We were lucky to catch up with Keda Edwards Pierre recently and have shared our conversation below.
Keda, appreciate you joining us today. Let’s kick things off with talking about how you serve the underserved, because in our view this is one of the most important things the small business community does for society – by serving those who the giant corporations ignore, small business helps create a more inclusive and just world for all of us.
Yes, True2Soul serves womxn survivors of sexual trauma – focusing on people who identify as Black, Indigenous and People of Colour. Though we talk about racial oppression and gender-based violence, we rarely talk about the fallout when these two worlds collide – where BPOC and Indigenous womxn disproportionately experience sexual trauma.
I understand this intimately as a survivor of complex traumas that began for me in toddlerhood. My lived experiences drove me to a career where I could protect and save others from the traumas I experienced: policing.
Living through the unrelenting traumas of policing, community activism, and simply living in an inequitable world as a Black womxn numbed me, and I didn’t even realize it. Yet, by all rights, I succeeded in my job, relationships and social standing.
I showed the world a skillful Black female professional with a bright smile. In contrast, I felt unseen, blocked, detached and unable to be truly happy. My unresolved traumas inevitably affected my health, relationships, and professional success. My pivotal moment was when I became a mother. I knew I had two choices: heal or pass the legacy of trauma onto my child. I chose to heal, and so began my conscious and transformative journey. It’s not been easy.

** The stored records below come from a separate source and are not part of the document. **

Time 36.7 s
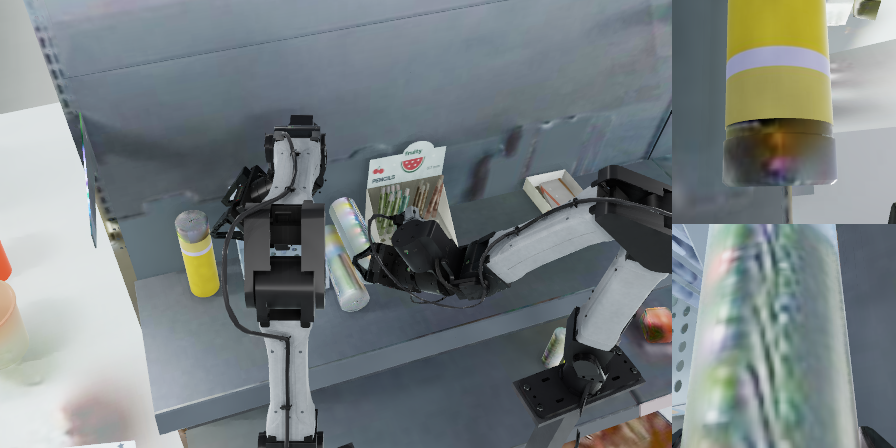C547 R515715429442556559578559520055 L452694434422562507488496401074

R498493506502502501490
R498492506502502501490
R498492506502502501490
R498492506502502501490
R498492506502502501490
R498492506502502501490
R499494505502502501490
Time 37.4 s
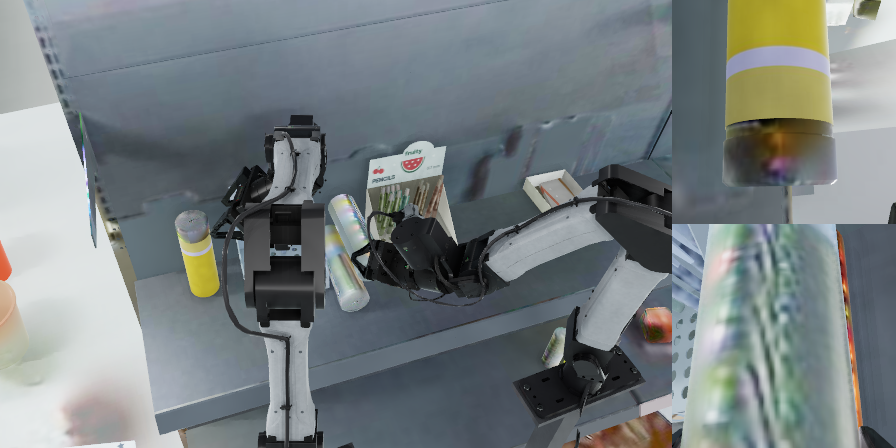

I had to deal with more than just the sometimes painful healing process. I was also re-traumatized by inadequate or ill-suited services. I was “othered”, unseen and even victimized by systems tainted with racism and misogyny. I was hindered from finding the resources I needed by obstacles and huge stigmas on discussing sexual trauma. As a police officer and public figure, I couldn’t find safe, inclusive and confidential spaces to be vulnerable and find healing support. True2Soul was born within this need gap.
Over the next two decades, I built communities of survivors and passionate cross-sectoral service providers. I collaborated with professionals who focused on mental health, trauma healing and health disparities at the intersections of race, gender and socioeconomic status. I refined my skills in trauma recovery and developed a multi-program curriculum for BPOC and Indigenous womxn that is culturally reflective, unlocks transformative healing, and helps to remove barriers that obstruct health, career and relationships. The MOJA Healing Program (Program) was born.
The Program is comprised of 4 modules – the first of which is CHRYSALIS: a virtual, anonymized and culturally-reflective healing curriculum. We bring survivors and global providers together in a safe, inclusive and trauma-informed eco-system, where participants find suitable one-on-one therapy within a discreet, non-judgmental community and an international suite of service providers find precisely the clientele they seek to help.
MOJA Healing is in beta-testing and officially launches in 2023/24.
Great, appreciate you sharing that with us. Before we ask you to share more of your insights, can you take a moment to introduce yourself and how you got to where you are today to our readers.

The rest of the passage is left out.